We spent half an hour watching their films. They were beautiful, especially the music. Lucas didn’t return. I sent him an e-mail that afternoon to apologize. He wrote back late that evening to say there were no hard feelings. After we presented the movies to Louis Vuitton, who loved them, Lucas and Pierre visited for a debriefing and to begin planning our Coppola work. Everyone embraced with bises, and Lucas called me a Fucking Guy, then he told me I looked fatter.
* * *
That weekend, a friend of ours from New York visited Paris. Danny was in town for a wedding, and we took him shopping because he’d forgotten to pack his suit jacket. In one boutique, when he came out of the dressing room, Rachel told Danny he was looking great, very slim. He said thanks, that he’d been trying to lose weight, and had recently begun tracking his body mass index in a spreadsheet on his laptop.

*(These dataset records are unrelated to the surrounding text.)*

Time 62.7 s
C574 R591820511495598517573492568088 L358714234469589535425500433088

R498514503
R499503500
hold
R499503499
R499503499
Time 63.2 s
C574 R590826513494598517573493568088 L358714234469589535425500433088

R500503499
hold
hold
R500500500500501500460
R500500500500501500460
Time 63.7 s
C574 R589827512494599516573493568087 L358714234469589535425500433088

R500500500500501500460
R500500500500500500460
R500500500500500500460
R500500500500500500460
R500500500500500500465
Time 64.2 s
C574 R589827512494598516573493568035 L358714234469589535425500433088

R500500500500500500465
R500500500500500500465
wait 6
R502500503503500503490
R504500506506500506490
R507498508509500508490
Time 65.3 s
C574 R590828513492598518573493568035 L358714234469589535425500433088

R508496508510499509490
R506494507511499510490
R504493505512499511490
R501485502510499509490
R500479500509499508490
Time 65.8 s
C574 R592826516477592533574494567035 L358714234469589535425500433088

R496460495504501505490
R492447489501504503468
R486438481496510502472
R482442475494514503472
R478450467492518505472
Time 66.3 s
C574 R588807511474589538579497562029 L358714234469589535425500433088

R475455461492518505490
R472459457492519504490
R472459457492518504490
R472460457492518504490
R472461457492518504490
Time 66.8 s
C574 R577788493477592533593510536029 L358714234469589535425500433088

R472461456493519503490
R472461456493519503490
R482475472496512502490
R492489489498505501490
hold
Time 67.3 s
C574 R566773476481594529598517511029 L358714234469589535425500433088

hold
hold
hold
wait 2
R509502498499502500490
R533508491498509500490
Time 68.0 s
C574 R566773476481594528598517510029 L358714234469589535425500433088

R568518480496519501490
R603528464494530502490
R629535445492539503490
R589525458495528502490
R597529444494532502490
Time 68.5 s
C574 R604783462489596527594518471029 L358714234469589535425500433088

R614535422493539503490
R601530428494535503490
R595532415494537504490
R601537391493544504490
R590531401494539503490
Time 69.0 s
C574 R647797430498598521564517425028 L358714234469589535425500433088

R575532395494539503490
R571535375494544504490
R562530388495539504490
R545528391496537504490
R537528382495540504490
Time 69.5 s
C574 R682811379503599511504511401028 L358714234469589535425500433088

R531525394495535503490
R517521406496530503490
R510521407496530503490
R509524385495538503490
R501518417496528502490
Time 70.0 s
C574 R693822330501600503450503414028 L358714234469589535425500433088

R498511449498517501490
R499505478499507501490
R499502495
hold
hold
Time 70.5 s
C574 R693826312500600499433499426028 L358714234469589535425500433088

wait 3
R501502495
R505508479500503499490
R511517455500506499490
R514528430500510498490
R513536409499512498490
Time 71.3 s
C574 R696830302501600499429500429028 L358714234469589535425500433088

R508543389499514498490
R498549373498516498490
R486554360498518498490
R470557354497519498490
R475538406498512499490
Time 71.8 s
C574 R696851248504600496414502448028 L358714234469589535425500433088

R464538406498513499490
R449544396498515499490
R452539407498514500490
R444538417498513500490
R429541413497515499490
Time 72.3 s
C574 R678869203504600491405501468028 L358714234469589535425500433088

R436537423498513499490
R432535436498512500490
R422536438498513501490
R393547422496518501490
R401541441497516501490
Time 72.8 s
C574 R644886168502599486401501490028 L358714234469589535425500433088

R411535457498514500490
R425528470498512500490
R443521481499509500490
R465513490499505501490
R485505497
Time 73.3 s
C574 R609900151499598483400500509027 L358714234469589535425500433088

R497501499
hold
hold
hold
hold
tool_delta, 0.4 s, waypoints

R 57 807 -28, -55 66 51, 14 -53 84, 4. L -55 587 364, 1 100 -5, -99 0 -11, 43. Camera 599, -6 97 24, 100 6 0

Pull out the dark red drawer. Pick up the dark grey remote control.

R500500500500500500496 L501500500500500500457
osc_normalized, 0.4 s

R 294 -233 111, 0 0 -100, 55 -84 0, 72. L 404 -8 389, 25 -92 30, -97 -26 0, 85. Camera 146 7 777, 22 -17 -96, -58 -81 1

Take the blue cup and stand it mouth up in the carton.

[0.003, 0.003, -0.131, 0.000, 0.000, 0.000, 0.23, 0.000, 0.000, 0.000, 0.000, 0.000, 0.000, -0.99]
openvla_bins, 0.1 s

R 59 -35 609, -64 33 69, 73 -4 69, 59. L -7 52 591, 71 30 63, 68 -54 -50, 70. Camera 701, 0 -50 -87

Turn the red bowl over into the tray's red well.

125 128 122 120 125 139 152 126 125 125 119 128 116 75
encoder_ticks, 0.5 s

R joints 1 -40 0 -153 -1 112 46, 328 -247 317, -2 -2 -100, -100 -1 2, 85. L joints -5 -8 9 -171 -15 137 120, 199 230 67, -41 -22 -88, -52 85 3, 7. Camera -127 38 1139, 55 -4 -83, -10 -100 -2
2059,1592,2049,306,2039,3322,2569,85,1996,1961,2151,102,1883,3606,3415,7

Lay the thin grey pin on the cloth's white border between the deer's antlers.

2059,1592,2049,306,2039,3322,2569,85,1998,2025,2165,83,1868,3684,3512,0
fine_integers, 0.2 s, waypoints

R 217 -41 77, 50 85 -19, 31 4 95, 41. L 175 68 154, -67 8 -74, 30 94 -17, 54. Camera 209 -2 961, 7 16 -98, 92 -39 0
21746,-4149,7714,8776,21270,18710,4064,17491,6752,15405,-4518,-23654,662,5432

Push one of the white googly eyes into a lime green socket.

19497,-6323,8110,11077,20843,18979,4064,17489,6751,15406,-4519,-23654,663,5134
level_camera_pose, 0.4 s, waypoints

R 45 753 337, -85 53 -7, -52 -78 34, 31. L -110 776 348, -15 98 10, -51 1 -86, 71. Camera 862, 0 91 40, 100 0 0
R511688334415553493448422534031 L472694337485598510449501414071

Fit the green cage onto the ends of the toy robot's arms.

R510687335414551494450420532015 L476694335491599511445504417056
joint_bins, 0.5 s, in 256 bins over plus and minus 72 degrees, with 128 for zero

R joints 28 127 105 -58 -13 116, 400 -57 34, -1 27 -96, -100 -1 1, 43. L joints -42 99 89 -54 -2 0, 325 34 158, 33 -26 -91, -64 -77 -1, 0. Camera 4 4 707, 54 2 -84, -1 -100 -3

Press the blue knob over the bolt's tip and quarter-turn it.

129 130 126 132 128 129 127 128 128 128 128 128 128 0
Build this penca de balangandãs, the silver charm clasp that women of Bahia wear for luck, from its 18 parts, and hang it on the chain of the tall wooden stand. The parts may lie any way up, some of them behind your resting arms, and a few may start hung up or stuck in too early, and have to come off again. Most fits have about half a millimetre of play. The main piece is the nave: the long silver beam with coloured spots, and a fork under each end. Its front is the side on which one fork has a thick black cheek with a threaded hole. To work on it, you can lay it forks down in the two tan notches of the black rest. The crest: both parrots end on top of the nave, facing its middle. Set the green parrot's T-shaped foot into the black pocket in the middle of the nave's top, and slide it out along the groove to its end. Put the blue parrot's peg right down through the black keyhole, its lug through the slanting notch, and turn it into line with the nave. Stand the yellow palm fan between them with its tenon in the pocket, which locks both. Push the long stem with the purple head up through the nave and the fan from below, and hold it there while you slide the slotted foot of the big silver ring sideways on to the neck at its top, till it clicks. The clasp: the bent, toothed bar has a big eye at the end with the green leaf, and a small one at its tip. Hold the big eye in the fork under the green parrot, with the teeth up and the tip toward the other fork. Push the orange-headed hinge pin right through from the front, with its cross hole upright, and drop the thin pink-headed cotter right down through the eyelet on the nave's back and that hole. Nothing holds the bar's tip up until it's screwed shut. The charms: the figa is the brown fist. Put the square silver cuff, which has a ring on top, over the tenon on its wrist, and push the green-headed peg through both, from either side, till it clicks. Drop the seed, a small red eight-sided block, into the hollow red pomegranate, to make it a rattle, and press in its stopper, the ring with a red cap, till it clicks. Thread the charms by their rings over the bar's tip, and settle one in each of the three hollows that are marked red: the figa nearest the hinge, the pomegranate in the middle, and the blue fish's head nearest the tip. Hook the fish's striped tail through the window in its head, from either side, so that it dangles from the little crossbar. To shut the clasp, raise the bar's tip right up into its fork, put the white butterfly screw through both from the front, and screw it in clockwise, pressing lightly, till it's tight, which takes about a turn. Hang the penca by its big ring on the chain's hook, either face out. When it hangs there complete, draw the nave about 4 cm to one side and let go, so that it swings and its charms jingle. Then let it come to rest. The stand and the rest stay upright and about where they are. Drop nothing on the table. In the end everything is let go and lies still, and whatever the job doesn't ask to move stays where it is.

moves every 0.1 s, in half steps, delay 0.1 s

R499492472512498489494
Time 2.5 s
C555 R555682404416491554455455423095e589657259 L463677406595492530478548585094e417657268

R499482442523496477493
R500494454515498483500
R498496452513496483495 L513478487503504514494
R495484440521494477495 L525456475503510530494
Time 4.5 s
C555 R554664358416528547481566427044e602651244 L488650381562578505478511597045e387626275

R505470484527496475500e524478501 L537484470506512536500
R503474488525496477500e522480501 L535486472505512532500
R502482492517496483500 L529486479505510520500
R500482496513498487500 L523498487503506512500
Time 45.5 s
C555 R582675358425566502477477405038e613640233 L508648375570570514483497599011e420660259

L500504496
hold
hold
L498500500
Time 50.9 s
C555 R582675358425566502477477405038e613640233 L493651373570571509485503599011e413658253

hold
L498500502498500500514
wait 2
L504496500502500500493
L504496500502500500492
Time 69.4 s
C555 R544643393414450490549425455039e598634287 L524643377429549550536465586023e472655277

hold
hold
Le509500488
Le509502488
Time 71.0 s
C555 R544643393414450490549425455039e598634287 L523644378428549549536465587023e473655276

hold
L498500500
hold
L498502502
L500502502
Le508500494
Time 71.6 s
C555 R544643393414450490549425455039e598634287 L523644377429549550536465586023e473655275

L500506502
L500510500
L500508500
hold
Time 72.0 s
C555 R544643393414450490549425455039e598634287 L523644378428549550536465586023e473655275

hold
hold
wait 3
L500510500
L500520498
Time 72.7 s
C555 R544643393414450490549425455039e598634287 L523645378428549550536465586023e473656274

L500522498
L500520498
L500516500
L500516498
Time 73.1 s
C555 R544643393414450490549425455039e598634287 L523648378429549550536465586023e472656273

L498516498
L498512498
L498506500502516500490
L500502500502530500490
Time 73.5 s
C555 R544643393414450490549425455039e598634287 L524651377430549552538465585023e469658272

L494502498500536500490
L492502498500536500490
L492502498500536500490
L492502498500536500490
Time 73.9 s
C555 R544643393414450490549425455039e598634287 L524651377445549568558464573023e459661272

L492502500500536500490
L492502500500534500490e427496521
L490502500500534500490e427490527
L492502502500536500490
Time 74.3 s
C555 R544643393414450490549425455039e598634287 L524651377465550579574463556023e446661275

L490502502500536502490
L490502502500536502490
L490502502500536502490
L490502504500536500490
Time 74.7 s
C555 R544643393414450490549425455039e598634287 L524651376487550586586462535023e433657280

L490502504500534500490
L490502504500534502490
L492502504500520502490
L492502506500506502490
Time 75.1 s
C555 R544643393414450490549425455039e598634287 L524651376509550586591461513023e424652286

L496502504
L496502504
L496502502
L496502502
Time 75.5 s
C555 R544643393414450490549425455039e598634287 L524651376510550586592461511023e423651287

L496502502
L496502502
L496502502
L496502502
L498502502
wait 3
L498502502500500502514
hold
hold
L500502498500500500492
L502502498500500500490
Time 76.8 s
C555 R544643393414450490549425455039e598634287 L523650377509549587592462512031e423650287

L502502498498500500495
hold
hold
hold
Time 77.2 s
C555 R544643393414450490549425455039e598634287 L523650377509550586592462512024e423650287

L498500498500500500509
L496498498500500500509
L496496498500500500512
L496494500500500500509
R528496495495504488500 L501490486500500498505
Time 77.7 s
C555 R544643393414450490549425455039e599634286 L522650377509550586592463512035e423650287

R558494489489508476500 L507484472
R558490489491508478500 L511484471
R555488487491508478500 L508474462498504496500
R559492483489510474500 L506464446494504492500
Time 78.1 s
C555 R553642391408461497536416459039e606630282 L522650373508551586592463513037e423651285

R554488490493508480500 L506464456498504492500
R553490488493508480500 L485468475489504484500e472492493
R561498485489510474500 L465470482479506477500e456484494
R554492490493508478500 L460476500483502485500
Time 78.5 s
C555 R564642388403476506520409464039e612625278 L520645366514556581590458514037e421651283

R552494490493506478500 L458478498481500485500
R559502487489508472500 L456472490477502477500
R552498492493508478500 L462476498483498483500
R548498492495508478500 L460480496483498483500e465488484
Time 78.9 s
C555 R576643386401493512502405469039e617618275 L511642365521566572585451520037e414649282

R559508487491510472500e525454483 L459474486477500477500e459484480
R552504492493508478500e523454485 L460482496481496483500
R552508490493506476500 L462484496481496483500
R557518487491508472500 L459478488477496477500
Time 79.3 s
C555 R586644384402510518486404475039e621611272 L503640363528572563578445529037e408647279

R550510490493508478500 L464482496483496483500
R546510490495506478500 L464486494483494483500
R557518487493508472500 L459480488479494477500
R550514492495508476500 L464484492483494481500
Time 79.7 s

I asked if that meant he was exercising more. Danny said no, he didn’t associate exercise with weight loss. Good for health, sure, but exercise didn’t necessarily help the pounds fall off.
“You realize how Parisian that sounds,” Rachel said.
“Well, you don’t have to live in Paris to be Parisian,” Danny said.
Rachel said a minute later, “You know, I locked a woman in a machine yesterday.”
I said, “What the hell?”
“I was trying to help her,” Rachel said. “An old woman at the gym. I’d seen her there before. She didn’t know how to use a leg-lift machine. So I helped clamp down her thighs. Ten minutes later, I’m going to change and she’s still there, locked in place, humming to herself. She didn’t know how to get out. She was just sitting there, watching the world go by.”
“Now, that’s very Parisian,” Danny said.